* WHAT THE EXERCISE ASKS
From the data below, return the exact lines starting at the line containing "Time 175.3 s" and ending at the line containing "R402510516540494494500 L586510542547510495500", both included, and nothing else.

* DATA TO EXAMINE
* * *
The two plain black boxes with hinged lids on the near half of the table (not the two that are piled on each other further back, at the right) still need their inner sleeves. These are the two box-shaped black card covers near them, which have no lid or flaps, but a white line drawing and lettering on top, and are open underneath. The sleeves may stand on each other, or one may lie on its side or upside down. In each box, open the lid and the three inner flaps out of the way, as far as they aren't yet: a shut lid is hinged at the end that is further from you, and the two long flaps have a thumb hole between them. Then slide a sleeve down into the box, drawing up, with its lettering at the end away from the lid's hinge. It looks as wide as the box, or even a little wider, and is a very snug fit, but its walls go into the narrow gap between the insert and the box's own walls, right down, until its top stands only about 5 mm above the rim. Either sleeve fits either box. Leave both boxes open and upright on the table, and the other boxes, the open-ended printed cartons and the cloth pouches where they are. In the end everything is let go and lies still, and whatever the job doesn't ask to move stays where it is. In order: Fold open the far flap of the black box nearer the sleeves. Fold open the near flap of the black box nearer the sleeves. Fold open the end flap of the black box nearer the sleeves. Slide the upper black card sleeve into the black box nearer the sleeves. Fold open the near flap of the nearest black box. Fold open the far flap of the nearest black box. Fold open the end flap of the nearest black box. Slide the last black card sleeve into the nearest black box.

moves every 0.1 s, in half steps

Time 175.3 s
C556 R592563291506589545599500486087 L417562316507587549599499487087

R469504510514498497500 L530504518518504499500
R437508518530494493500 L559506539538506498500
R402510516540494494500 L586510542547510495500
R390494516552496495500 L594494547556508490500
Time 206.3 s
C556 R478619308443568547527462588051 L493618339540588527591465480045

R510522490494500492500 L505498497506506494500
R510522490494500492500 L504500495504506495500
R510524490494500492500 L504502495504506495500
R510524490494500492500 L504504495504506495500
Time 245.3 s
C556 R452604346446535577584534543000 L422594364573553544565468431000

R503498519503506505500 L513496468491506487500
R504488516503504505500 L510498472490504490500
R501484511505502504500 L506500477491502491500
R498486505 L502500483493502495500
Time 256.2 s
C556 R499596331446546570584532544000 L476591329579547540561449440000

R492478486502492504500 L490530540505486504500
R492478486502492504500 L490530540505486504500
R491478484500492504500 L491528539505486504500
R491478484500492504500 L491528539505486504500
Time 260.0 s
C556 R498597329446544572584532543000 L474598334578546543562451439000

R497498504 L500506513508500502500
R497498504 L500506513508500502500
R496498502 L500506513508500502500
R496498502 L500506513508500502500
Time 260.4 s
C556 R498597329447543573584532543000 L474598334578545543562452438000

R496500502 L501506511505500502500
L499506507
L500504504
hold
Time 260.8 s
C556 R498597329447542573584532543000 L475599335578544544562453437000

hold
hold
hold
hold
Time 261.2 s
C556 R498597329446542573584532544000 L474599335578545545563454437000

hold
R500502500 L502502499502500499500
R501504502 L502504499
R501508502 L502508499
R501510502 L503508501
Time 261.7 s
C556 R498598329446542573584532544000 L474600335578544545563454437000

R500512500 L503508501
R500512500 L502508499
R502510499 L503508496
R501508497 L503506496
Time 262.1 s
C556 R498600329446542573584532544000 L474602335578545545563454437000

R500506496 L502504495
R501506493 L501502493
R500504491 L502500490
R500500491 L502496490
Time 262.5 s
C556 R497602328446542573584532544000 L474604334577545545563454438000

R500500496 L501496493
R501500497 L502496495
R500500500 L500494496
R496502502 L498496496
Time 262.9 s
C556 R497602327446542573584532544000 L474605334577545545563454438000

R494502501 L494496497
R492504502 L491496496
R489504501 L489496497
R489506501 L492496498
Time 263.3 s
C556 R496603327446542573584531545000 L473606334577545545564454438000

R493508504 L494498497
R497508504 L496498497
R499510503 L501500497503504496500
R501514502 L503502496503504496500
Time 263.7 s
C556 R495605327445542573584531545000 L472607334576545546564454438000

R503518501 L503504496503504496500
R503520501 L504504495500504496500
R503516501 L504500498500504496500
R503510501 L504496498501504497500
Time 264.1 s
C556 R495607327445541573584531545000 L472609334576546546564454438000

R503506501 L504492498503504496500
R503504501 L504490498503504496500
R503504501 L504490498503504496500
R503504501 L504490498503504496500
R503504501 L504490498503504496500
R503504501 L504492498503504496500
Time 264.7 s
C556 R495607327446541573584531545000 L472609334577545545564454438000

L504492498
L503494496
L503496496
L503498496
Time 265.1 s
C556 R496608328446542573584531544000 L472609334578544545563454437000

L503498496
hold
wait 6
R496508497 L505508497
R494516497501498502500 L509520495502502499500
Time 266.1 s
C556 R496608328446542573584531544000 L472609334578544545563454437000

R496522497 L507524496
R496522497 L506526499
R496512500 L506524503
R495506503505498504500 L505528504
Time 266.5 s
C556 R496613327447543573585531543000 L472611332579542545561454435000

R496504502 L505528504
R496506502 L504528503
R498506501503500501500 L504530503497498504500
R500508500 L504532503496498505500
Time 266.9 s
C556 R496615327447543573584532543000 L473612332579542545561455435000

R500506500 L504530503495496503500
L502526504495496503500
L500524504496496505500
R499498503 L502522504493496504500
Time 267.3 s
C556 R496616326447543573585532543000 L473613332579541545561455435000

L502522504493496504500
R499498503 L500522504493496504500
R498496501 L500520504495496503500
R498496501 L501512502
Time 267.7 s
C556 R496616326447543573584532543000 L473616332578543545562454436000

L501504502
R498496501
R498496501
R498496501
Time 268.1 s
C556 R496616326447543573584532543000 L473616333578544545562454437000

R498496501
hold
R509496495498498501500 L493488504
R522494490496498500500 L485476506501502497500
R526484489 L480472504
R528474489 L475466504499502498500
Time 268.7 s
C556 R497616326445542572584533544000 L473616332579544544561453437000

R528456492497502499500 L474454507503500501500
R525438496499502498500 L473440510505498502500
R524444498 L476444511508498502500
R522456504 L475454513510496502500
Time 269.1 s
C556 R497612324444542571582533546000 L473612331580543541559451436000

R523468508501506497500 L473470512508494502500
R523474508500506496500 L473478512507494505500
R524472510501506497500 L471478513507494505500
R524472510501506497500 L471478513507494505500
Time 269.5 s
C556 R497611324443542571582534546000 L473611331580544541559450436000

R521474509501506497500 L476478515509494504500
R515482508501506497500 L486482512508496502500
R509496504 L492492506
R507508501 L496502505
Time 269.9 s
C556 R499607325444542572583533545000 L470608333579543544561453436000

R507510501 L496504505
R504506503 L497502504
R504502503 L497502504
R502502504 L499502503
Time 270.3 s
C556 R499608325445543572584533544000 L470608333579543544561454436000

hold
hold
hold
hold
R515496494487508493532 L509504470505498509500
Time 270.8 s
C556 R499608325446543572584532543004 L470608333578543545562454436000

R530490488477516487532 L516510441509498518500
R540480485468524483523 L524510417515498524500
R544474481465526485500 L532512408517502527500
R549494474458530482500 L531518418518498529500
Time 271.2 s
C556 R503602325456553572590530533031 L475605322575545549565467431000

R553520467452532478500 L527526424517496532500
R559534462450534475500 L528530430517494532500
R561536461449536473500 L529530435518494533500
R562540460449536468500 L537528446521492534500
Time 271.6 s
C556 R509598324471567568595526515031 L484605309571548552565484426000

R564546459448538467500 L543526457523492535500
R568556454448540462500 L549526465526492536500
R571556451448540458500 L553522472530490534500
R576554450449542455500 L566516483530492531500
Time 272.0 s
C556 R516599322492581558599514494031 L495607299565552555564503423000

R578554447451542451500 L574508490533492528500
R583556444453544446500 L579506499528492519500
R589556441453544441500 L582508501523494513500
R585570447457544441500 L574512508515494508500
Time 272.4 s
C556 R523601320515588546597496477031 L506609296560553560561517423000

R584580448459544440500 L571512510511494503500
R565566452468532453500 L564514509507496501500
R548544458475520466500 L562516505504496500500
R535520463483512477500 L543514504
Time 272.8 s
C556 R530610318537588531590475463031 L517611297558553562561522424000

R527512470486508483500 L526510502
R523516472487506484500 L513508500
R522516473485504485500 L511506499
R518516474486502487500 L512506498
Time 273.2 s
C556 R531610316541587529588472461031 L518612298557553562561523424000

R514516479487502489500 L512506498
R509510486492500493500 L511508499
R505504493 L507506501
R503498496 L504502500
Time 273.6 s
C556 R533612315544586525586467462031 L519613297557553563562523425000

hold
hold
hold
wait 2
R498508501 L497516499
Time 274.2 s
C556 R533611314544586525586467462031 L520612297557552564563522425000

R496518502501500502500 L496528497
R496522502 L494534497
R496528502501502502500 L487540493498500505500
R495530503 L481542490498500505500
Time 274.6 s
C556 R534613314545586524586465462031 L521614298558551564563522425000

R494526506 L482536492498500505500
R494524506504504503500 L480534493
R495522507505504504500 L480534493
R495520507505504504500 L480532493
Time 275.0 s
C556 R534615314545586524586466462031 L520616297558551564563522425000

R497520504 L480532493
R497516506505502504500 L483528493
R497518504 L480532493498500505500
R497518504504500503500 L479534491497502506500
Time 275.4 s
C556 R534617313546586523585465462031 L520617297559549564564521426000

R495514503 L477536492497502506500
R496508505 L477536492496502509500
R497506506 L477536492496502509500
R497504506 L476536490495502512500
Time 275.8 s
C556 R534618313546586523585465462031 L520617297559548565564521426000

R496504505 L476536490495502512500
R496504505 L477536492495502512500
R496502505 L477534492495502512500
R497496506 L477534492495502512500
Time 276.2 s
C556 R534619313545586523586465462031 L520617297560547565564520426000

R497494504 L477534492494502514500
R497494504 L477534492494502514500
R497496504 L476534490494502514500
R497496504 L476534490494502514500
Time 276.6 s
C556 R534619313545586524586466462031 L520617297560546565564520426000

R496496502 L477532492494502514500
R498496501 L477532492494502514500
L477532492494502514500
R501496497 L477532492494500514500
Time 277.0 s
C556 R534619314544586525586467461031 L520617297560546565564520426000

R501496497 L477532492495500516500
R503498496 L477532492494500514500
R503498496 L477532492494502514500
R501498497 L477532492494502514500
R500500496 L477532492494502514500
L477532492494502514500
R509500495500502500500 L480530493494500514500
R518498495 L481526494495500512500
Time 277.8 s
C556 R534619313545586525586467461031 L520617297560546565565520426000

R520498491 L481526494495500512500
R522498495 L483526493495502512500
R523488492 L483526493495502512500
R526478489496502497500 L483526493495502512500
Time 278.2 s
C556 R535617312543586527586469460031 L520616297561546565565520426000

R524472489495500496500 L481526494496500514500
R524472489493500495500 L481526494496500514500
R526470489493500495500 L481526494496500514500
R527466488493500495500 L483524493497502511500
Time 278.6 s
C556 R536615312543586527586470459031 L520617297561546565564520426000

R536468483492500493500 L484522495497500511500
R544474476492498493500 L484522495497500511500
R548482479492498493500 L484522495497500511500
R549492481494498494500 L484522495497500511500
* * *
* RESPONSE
Time 175.3 s
C556 R592563291506589545599500486087 L417562316507587549599499487087

R469504510514498497500 L530504518518504499500
R437508518530494493500 L559506539538506498500
R402510516540494494500 L586510542547510495500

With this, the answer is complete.